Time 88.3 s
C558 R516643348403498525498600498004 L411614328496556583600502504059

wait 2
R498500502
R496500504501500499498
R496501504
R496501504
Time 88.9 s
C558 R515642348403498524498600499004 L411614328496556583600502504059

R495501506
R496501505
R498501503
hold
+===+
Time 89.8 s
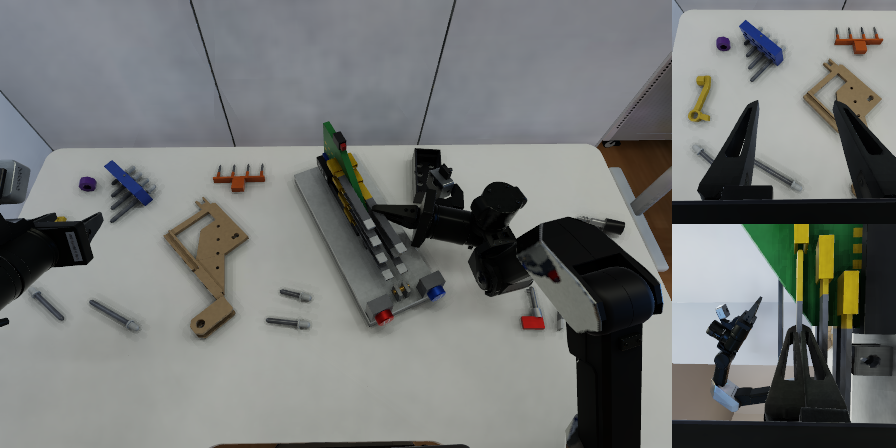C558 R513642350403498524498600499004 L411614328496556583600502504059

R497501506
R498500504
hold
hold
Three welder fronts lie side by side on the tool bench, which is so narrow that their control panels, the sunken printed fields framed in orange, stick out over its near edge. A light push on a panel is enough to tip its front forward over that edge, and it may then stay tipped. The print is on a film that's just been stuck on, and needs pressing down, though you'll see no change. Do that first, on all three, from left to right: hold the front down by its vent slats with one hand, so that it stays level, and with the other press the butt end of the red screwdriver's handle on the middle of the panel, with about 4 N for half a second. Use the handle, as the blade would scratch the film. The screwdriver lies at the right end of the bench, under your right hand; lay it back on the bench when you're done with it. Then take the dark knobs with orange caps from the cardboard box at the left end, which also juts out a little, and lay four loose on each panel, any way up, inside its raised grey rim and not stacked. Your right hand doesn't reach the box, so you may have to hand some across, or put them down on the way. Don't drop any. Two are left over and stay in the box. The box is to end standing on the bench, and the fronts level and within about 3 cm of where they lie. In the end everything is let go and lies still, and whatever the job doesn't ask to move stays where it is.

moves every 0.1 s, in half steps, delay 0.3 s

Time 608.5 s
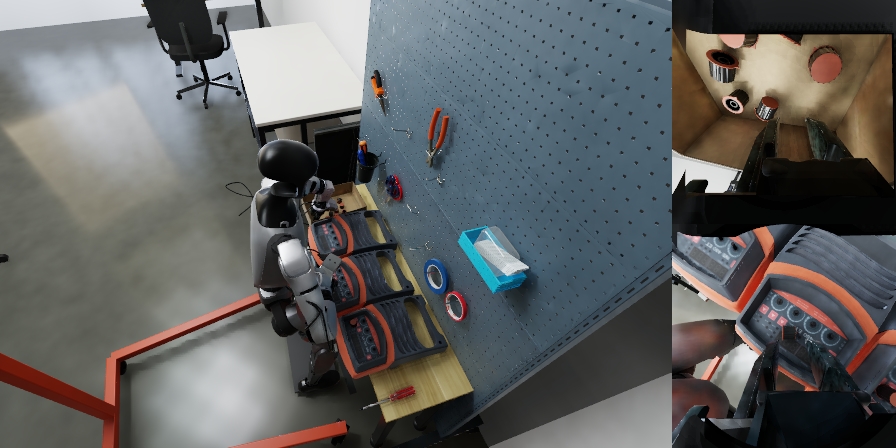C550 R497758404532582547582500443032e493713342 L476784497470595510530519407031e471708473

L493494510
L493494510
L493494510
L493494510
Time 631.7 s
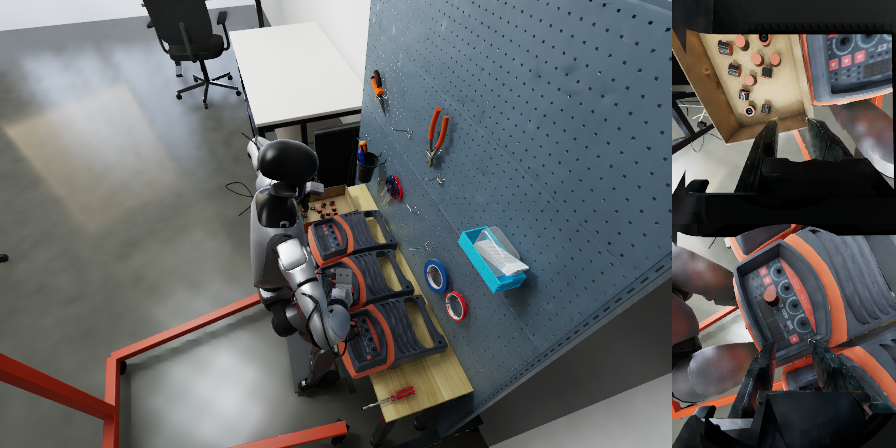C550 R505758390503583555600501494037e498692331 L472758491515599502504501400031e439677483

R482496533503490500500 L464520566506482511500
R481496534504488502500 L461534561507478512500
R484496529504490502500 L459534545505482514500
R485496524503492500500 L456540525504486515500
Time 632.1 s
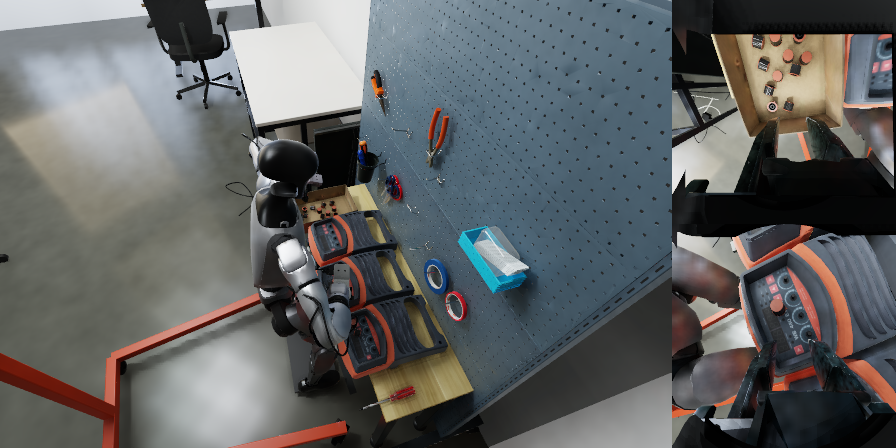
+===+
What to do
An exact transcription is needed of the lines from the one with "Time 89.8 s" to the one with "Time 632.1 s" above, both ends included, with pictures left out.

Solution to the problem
Time 89.8 s
C558 R513642350403498524498600499004 L411614328496556583600502504059

R497501506
R498500504
hold
hold
Three welder fronts lie side by side on the tool bench, which is so narrow that their control panels, the sunken printed fields framed in orange, stick out over its near edge. A light push on a panel is enough to tip its front forward over that edge, and it may then stay tipped. The print is on a film that's just been stuck on, and needs pressing down, though you'll see no change. Do that first, on all three, from left to right: hold the front down by its vent slats with one hand, so that it stays level, and with the other press the butt end of the red screwdriver's handle on the middle of the panel, with about 4 N for half a second. Use the handle, as the blade would scratch the film. The screwdriver lies at the right end of the bench, under your right hand; lay it back on the bench when you're done with it. Then take the dark knobs with orange caps from the cardboard box at the left end, which also juts out a little, and lay four loose on each panel, any way up, inside its raised grey rim and not stacked. Your right hand doesn't reach the box, so you may have to hand some across, or put them down on the way. Don't drop any. Two are left over and stay in the box. The box is to end standing on the bench, and the fronts level and within about 3 cm of where they lie. In the end everything is let go and lies still, and whatever the job doesn't ask to move stays where it is.

moves every 0.1 s, in half steps, delay 0.3 s

Time 608.5 s
C550 R497758404532582547582500443032e493713342 L476784497470595510530519407031e471708473

L493494510
L493494510
L493494510
L493494510
Time 631.7 s
C550 R505758390503583555600501494037e498692331 L472758491515599502504501400031e439677483

R482496533503490500500 L464520566506482511500
R481496534504488502500 L461534561507478512500
R484496529504490502500 L459534545505482514500
R485496524503492500500 L456540525504486515500
Time 632.1 s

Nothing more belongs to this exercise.